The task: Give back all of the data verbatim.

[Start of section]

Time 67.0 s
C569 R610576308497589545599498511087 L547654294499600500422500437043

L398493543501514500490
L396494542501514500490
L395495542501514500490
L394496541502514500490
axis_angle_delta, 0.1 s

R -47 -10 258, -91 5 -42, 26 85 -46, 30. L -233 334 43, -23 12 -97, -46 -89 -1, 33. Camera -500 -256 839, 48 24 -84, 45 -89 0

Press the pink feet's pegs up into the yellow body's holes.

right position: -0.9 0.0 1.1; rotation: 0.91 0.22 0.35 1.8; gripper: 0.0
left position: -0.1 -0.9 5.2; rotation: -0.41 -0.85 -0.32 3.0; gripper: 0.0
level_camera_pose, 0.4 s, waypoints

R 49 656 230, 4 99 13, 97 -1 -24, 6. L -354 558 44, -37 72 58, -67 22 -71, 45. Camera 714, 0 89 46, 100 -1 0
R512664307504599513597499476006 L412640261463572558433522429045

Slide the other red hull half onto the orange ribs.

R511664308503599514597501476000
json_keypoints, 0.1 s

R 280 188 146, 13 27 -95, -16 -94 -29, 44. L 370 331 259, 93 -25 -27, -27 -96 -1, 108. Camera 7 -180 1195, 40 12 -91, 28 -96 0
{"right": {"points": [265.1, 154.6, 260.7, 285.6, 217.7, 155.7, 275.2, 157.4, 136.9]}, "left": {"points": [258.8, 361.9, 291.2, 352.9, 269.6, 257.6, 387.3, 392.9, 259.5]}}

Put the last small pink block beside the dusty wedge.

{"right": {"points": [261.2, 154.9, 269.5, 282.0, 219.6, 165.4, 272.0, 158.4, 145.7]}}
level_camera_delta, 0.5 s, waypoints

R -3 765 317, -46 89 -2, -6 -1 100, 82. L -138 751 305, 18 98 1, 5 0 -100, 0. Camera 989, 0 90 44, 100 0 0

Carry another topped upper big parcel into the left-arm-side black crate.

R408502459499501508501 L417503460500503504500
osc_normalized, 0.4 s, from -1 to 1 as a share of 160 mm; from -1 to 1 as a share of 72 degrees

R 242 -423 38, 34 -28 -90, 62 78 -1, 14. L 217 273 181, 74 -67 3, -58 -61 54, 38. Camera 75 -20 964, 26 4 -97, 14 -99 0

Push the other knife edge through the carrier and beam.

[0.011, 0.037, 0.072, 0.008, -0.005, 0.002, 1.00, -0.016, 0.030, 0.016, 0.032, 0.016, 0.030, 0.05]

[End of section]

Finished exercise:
Time 67.0 s
C569 R610576308497589545599498511087 L547654294499600500422500437043

L398493543501514500490
L396494542501514500490
L395495542501514500490
L394496541502514500490
axis_angle_delta, 0.1 s

R -47 -10 258, -91 5 -42, 26 85 -46, 30. L -233 334 43, -23 12 -97, -46 -89 -1, 33. Camera -500 -256 839, 48 24 -84, 45 -89 0

Press the pink feet's pegs up into the yellow body's holes.

right position: -0.9 0.0 1.1; rotation: 0.91 0.22 0.35 1.8; gripper: 0.0
left position: -0.1 -0.9 5.2; rotation: -0.41 -0.85 -0.32 3.0; gripper: 0.0
level_camera_pose, 0.4 s, waypoints

R 49 656 230, 4 99 13, 97 -1 -24, 6. L -354 558 44, -37 72 58, -67 22 -71, 45. Camera 714, 0 89 46, 100 -1 0
R512664307504599513597499476006 L412640261463572558433522429045

Slide the other red hull half onto the orange ribs.

R511664308503599514597501476000
json_keypoints, 0.1 s

R 280 188 146, 13 27 -95, -16 -94 -29, 44. L 370 331 259, 93 -25 -27, -27 -96 -1, 108. Camera 7 -180 1195, 40 12 -91, 28 -96 0
{"right": {"points": [265.1, 154.6, 260.7, 285.6, 217.7, 155.7, 275.2, 157.4, 136.9]}, "left": {"points": [258.8, 361.9, 291.2, 352.9, 269.6, 257.6, 387.3, 392.9, 259.5]}}

Put the last small pink block beside the dusty wedge.

{"right": {"points": [261.2, 154.9, 269.5, 282.0, 219.6, 165.4, 272.0, 158.4, 145.7]}}
level_camera_delta, 0.5 s, waypoints

R -3 765 317, -46 89 -2, -6 -1 100, 82. L -138 751 305, 18 98 1, 5 0 -100, 0. Camera 989, 0 90 44, 100 0 0

Carry another topped upper big parcel into the left-arm-side black crate.

R408502459499501508501 L417503460500503504500
osc_normalized, 0.4 s, from -1 to 1 as a share of 160 mm; from -1 to 1 as a share of 72 degrees

R 242 -423 38, 34 -28 -90, 62 78 -1, 14. L 217 273 181, 74 -67 3, -58 -61 54, 38. Camera 75 -20 964, 26 4 -97, 14 -99 0

Push the other knife edge through the carrier and beam.

[0.011, 0.037, 0.072, 0.008, -0.005, 0.002, 1.00, -0.016, 0.030, 0.016, 0.032, 0.016, 0.030, 0.05]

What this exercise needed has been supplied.